Furthermore, the transformation instructions are written in a
specialized programming language which precludes direct
comprehension by most non-technical business professionals.
[0006] One approach to addressing the difficulty has been to apply
the efforts of one or more skilled programmers to manually create
the desired transformation instructions. This approach has several
drawbacks. The approach is expensive in terms of personnel
resources; it requires the further application of skilled
programming efforts to adapt the instructions to changes in the
data store, data source, or transformation rules; and accuracy is
difficult to achieve where the instructions are lengthy and
detailed, as is often the case.
[0007] Another approach provides one or more tools for generating
transformation instructions for transforming data from one data
structure to another.

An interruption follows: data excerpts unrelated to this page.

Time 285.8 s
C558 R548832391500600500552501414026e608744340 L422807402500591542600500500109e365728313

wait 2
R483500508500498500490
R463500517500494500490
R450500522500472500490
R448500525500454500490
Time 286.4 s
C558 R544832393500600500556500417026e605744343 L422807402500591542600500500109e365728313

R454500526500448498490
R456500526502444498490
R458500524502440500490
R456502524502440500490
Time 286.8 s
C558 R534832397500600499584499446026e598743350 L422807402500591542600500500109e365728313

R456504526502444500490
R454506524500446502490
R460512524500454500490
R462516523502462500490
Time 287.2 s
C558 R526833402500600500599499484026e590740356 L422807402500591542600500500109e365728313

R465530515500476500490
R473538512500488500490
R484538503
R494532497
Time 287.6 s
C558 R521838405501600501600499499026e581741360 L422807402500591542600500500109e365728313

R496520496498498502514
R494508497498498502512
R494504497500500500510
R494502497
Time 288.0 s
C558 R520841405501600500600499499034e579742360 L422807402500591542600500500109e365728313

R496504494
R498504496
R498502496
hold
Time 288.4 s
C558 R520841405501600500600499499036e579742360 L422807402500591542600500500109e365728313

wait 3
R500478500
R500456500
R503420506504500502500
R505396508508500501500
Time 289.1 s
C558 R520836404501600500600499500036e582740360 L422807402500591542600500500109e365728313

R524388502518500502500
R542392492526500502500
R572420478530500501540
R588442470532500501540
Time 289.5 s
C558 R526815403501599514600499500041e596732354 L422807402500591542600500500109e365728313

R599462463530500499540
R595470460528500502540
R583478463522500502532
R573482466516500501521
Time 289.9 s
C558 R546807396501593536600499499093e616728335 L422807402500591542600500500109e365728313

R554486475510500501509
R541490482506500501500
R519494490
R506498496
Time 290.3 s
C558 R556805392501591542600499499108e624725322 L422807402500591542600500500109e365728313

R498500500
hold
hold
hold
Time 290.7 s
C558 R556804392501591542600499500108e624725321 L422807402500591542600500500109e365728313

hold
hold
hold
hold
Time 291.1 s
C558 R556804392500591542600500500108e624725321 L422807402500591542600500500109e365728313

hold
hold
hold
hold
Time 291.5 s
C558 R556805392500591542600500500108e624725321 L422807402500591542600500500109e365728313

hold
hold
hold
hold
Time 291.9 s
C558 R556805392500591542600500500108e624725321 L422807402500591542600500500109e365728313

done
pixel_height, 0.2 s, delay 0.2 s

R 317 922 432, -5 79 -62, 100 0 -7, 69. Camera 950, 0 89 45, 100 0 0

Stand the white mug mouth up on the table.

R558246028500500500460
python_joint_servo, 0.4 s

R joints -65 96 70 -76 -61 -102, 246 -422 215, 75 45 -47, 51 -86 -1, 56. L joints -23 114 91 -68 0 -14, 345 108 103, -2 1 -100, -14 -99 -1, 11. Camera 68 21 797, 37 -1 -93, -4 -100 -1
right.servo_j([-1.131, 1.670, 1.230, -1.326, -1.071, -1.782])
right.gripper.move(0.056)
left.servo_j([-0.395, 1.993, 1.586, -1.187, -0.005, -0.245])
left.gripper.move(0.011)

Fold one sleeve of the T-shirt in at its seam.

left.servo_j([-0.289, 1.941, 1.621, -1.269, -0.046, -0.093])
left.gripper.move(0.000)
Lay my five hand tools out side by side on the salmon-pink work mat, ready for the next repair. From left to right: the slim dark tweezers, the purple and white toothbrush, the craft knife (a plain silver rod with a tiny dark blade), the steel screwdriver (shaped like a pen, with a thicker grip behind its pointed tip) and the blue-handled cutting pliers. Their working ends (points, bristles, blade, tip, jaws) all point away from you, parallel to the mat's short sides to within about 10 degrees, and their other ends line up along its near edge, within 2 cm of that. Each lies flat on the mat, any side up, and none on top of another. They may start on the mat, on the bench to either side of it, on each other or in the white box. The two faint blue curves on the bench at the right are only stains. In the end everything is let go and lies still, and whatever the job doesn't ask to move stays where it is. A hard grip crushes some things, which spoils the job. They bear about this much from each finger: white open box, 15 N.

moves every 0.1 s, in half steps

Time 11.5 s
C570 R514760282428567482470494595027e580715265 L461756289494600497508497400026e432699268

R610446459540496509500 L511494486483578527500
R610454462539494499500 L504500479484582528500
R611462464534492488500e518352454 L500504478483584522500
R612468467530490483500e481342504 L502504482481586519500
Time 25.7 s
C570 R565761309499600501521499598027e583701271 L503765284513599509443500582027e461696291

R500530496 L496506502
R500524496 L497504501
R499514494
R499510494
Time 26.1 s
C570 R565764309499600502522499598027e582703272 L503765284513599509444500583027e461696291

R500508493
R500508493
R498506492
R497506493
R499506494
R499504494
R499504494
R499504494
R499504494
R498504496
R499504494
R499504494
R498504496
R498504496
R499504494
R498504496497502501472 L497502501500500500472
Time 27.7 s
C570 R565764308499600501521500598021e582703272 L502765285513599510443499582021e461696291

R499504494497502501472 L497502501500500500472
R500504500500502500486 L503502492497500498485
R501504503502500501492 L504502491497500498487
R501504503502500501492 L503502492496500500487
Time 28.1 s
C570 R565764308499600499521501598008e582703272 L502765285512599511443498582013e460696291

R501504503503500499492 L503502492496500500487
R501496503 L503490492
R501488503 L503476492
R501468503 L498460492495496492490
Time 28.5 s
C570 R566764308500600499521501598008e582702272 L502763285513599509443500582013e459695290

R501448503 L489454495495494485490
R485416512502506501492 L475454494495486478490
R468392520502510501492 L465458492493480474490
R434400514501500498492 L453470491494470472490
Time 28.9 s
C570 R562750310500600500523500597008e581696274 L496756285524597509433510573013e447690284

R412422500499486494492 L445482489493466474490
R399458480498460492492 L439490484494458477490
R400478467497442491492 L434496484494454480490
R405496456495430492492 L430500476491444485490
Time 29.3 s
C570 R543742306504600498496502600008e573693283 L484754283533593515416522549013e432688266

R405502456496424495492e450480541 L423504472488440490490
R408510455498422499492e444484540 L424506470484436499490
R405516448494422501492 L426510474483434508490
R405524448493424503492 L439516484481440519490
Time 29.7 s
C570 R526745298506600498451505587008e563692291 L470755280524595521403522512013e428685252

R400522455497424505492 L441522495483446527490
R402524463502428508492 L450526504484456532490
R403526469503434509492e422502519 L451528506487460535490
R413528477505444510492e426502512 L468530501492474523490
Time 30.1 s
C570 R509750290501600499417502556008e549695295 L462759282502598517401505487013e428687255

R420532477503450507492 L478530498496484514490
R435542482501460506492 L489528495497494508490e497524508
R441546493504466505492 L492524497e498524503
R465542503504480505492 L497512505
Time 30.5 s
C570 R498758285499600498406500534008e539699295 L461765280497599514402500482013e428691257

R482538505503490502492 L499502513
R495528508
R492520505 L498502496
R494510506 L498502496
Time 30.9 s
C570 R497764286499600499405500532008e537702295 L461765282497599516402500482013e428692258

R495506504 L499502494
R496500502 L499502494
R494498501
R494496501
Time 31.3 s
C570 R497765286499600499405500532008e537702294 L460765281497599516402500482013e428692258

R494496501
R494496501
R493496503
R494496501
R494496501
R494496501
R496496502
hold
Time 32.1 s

However, such tools are highly specialized to
transforming data from a one particular data structure to another.
In addition, such tools do not readily allow customization of
transformation instructions according to specific project needs.
Moreover, such tools can only create transformation instructions in
the hands of skilled technical personnel.
[0008] Accordingly, there is a long felt need for a method and
system for dynamic transform and load of data from a data source
defined by metadata into a data store defined by metadata.
SUMMARY OF THE INVENTION
[0009] Provided is a method for dynamic transform and load of data
from a data source defined by metadata into a data store defined by
metadata. The method includes (a) creating a business rule set
based on a business rule definition, metadata defining a data
source, and metadata defining a data store, (b) transforming data
from the data source based on the business rule template definition
and the business rule set, (c) loading the data into the data store
based on the business rule template definition and the business
rule set, and (d) repeating until finished transforming and loading
data from the data source to the data store. Also provided is a
computer programming product for dynamic transform and load of data
from a data source defined by metadata into a data store defined by
metadata. The computer programming product includes a memory and
logic, stored on the memory, for performing the method.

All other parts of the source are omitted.